Antisemitismus war schon etliche Male Thema auf diesen Seiten. Daher sollte er „kein Thema“ – im umgangssprachlichen Sinn von „das ist doch selbstverständlich“ – sein.
„Kein Thema“ – im ebenfalls umgangsprachlichen Sinne von „das ist für uns nicht wichtig“ – ist Antisemitimus meiner Ansicht nach nicht. Aus gleich drei Gründen:

  1. In letzter Zeit war nicht nur ich unangenehm überrascht, wie oft offensichtlicher und weniger offensichtlicher Antisemitismus in meine Timeline auf Twitter und Facebook flutete, und zwar auch aus Quellen und von Menschen, bei denen ich nicht damit gerechnet hätte.

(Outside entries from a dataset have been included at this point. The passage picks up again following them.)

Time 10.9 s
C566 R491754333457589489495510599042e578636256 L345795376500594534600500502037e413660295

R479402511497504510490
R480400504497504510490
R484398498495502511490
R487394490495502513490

  2. Ich beobachte, dass viele Menschen zwar merken, dass der Antisemismus sich wieder breit macht und agressiver ist, als er je in der deutschen Nachkriegsgeschichte war – aber dieser Antisemitismus ausschließlich „bei den Anderen“ gesehen und ihnen zugeschrieben wird. Vor allem den Islamisten – wobei ich beinahe über jeden froh bin, der nicht gleich „die Moslems“ schreibt oder sagt. Ja, es gibt einen aggressiven islamistischen Antisemitimus. Nein, noch nicht einmal alle Islamisten sind aggressive Antisemiten. Dann den „Rechtsextremisten“ – ja, praktisch alle mitteleuropäischen Rechtsextremisten sind mehr oder weniger offene Antisemiten – nein, Antisemitismus gibt es auch „links“ und besonders hartnäckig, in verbrämter Form, in der „Mitte“. Von von betont christlicher, aber auch muslimischer Seite wird den „gottlosen Atheisten“ die Schuld für „den Antisemitismus“ in die Schuhe geschoben. Ja, und Neuheiden, vor allem solche, die es mit den Germanen haben, sind nach Ansicht mancher Leute automatisch Antisemiten. Welchen anderen Grund, als den, dass „Judäo-Christentum“ zurückdrängen zu wollen, könnte es geben, sich für längst „überholte“ Religionen einzusetzen? Jedenfalls können sich überraschend viele Menschen keinen anderen Grund dafür vorstellen, „Heide“ sein zu wollen.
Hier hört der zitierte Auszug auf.